April 1, 2016 · Comments Off on Encryption comes to Juiced.GS

APRIL 1, 2016 — LEOMINSTER, MA — In a rare show of support for modern-day Apple Inc., Juiced.GS has come out on the side of encryption in the ongoing battle between the former manufacturer of the Apple II and the FBI.

FBI vs. Juiced.GS

It's on.

"It is every developer's and every publisher's right to communicate with their customers without the government eavesdropping," said magazine editor Ken Gagne. "That goes for Juiced.GS as well. But with a number of Juiced.GS issues addressed to Australia being inexplicably delayed or intercepted, we can only assume agents within the USPS are funneling our magazines to the FBI for analysis. This is a gross breach of our customers' confidentiality: our hacker interviews, programming tutorials, and game reviews are for subscribers' eyes only."

Juiced.GS V21I1 (Encrypted)To defeat this latest threat to our intrinsic freedom and national security, all issues of Juiced.GS will now come with AES 128-bit encryption. The encoded text can be typed into an Apple II running The Byte Works' Crypto software, available from the Juiced.GS store, resulting in a seamless, integrated reading experience.
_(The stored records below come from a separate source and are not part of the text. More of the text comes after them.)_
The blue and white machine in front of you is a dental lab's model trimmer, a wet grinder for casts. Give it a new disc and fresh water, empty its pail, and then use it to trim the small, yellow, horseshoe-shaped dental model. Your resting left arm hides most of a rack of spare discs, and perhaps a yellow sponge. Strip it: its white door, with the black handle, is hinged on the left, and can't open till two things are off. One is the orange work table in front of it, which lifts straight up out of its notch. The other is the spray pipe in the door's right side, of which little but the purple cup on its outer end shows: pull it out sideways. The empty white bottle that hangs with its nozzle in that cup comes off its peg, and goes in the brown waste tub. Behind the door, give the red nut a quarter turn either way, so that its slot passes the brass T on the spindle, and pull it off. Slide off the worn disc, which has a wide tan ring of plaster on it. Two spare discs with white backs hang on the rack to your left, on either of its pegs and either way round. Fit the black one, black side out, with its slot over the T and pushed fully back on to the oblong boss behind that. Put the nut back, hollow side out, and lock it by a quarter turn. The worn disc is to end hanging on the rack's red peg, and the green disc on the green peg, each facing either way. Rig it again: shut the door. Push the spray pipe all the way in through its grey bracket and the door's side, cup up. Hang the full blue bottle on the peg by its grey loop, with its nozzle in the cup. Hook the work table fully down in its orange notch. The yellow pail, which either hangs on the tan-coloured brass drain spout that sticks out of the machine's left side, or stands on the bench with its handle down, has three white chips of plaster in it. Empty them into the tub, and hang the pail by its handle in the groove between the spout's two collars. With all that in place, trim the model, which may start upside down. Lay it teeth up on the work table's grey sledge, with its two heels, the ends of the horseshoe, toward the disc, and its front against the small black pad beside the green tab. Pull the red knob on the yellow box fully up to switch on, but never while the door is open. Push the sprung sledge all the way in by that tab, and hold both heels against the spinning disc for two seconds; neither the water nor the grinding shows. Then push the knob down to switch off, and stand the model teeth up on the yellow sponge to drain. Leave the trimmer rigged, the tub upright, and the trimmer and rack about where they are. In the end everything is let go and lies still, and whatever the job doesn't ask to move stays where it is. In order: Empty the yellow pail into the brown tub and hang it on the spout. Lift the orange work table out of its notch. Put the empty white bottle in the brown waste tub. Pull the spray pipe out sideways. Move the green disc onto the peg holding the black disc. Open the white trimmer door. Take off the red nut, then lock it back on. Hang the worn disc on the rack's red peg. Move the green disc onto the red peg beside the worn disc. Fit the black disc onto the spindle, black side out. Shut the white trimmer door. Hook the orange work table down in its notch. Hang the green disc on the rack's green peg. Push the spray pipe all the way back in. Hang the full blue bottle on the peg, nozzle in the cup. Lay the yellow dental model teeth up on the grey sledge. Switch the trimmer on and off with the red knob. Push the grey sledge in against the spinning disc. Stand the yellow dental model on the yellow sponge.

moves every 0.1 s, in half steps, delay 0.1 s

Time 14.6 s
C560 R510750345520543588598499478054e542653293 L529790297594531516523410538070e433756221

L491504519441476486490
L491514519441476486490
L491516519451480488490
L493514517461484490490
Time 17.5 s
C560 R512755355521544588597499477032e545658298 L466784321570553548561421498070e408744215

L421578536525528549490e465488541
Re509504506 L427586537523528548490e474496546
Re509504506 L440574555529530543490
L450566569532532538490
An accelerator card is recommended to allow each issue to be decrypted before the next quarter's Juiced.GS arrives. Other compatible hardware includes the Quickie handheld scanner for faster input and the CFFA3000 for optional two-factor authentication via a USB dongle.
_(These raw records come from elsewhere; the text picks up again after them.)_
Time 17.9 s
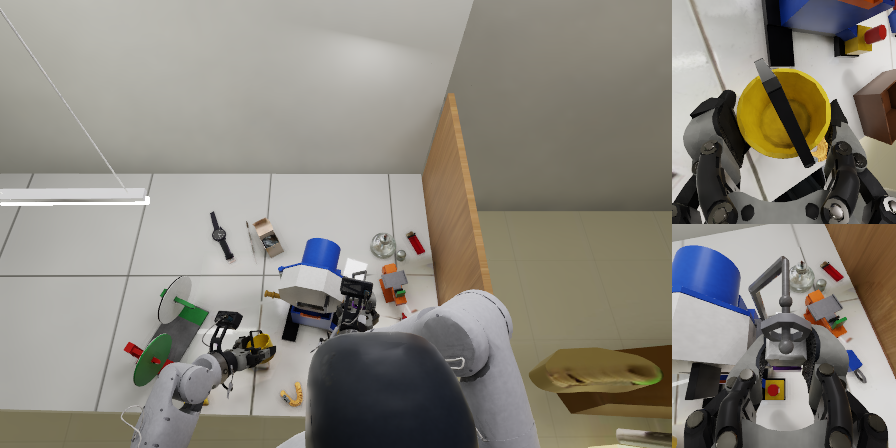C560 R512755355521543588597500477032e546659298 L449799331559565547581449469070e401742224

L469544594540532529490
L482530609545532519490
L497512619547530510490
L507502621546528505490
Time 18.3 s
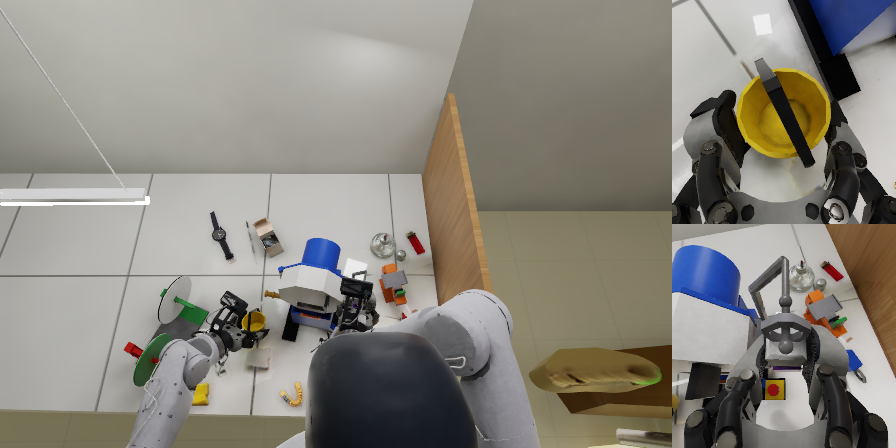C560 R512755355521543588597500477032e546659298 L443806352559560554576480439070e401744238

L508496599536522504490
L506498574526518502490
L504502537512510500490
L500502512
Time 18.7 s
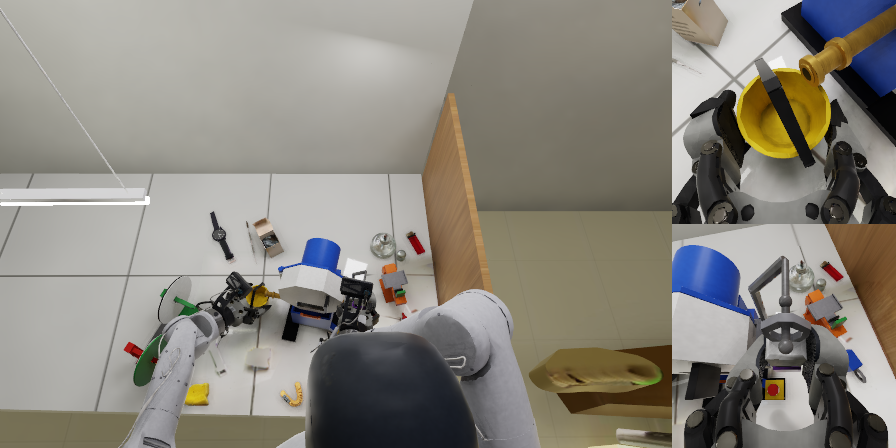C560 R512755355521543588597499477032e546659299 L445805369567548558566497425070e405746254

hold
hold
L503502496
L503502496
Juiced.GS readers have long requested a digital edition of the magazine, so to produce this new format, the longest-running Apple II print publication is taking a cue from a successful predecessor. "We're big fans of Nibble and know our readers will appreciate this return to typing in programs from magazine—except this time, the program is the magazine," said Gagne. Supporting this new initiative, Juiced.GS will begin publishing 'one-liner' articles, starting with movie reviews by Eric 'Sheppy' Shepherd.

"Although we traditionally are a politically neutral publication, we felt this stance was an important one to take," affirmed Gagne. "And a safe one: we bet not even the All Writs Act of 1789 will know what to do with an Apple II."